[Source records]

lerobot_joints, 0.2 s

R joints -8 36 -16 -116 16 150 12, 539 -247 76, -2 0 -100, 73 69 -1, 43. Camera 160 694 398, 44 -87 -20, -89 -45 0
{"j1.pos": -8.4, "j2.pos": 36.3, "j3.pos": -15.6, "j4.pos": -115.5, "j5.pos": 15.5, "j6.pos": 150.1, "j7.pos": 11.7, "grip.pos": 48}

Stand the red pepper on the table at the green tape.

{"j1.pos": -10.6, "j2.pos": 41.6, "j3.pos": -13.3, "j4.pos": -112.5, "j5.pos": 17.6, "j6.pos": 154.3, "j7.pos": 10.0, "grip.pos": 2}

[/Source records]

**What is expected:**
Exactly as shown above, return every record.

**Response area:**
lerobot_joints, 0.2 s

R joints -8 36 -16 -116 16 150 12, 539 -247 76, -2 0 -100, 73 69 -1, 43. Camera 160 694 398, 44 -87 -20, -89 -45 0
{"j1.pos": -8.4, "j2.pos": 36.3, "j3.pos": -15.6, "j4.pos": -115.5, "j5.pos": 15.5, "j6.pos": 150.1, "j7.pos": 11.7, "grip.pos": 48}

Stand the red pepper on the table at the green tape.

{"j1.pos": -10.6, "j2.pos": 41.6, "j3.pos": -13.3, "j4.pos": -112.5, "j5.pos": 17.6, "j6.pos": 154.3, "j7.pos": 10.0, "grip.pos": 2}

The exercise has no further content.